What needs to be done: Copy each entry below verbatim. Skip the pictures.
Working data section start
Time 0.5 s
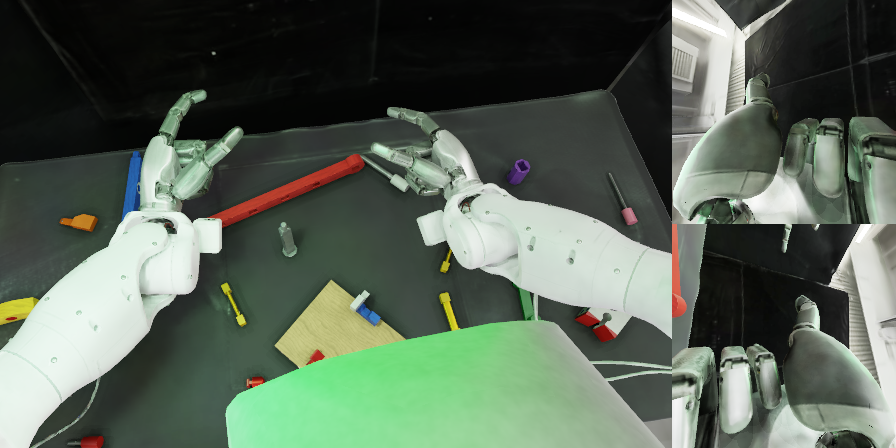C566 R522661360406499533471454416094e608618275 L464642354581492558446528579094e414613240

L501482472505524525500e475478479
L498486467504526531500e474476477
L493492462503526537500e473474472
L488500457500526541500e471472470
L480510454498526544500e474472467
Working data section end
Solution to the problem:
Time 0.5 s
C566 R522661360406499533471454416094e608618275 L464642354581492558446528579094e414613240

L501482472505524525500e475478479
L498486467504526531500e474476477
L493492462503526537500e473474472
L488500457500526541500e471472470
L480510454498526544500e474472467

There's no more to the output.